The whole process of bootstrapping a
system is automated, making it possible to run automatic tests as new steps are
added or software is updated.
The process
Running through the bootstrapping process is remarkably straightforward; the first step is to clone the project's Git repository in order to obtain the necessary sources. If Git is not available, it is also possible to download the release tarball for the project and its submodules from GitHub. The project does use a large number of submodules in order to incorporate other bootstrapping software, so using a recursive clone is the most convenient method:
git clone --recursive https://github.com/fosslinux/live-bootstrap
The repository contains a tool called rootfs.py that can be used to run the entire bootstrapping process. There are a few different configurations, to make contributing to or using the project easier: building in a chroot environment, building in a virtual machine using QEMU, or building on bare metal. For chroot and QEMU builds, rootfs.py oversees the whole process. For a bare-metal build, it assembles a bootable disk image.
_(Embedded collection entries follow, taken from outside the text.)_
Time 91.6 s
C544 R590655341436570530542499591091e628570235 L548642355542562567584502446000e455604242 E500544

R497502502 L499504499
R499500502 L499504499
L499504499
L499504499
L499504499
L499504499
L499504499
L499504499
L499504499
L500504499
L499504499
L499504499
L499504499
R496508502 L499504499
The simplest way to run everything is ./rootfs.py --qemu, but running a moderately complex script does not seem like the best way to build confidence in a bootstrapped system.
Luckily, using rootfs.py is entirely optional — the repository includes instructions for building an equivalent bare-metal disk image by hand. The first step is to run ./download-distfiles.sh, which downloads release tarballs for the pieces of software used in the bootstrap that are not included as Git submodules. Then, one hand-assembles the Builder-Hex0 minimal kernel, places it at the beginning of a new disk image, and concatenates all of the necessary files and downloaded sources onto the image in a particular format: for each file, a plain-text header of the form "src <number of bytes> <path of file>\n" followed by the content of the file. The result is a disk image consisting mostly of compressed source tarballs that should run on any x86 machine with enough memory. The project recommends having 4GB of memory and, ideally, multiple cores available.
A minimal kernel
The whole process starts with the Builder-Hex0 kernel. Started by Rick Masters in 2022, Builder-Hex0 is a minimal 32-bit kernel. Its sole purpose is to be small enough to be verified by hand, and yet able to run the shell scripts that direct the first phase of the live-bootstrap build. The full kernel runs to 2682 lines of commented machine code, but it can be built and loaded by a bootloader that fits in a single 512-byte disk sector.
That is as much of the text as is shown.